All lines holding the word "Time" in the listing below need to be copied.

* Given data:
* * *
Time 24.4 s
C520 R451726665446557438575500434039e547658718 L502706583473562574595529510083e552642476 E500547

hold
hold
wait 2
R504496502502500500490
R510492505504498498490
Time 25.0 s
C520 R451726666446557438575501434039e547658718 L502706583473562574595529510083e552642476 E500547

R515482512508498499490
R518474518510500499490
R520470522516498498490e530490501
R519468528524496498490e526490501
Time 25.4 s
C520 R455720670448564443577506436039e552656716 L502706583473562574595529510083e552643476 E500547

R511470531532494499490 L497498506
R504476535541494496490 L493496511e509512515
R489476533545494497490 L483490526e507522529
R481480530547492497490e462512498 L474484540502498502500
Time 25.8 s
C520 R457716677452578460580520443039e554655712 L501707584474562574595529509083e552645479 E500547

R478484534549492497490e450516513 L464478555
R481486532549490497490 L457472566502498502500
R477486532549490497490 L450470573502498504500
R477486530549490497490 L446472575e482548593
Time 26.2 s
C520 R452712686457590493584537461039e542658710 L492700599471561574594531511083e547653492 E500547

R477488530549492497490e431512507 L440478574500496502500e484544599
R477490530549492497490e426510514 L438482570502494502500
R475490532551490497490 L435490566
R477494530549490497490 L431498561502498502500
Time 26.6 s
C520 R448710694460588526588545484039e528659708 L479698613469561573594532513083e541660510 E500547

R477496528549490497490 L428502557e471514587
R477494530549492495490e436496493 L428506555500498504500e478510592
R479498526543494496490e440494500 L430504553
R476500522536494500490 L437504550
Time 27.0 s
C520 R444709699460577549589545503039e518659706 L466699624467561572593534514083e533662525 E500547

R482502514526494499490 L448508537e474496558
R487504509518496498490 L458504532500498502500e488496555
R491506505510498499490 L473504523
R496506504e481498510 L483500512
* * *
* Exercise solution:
Time 24.4 s
Time 25.0 s
Time 25.4 s
Time 25.8 s
Time 26.2 s
Time 26.6 s
Time 27.0 s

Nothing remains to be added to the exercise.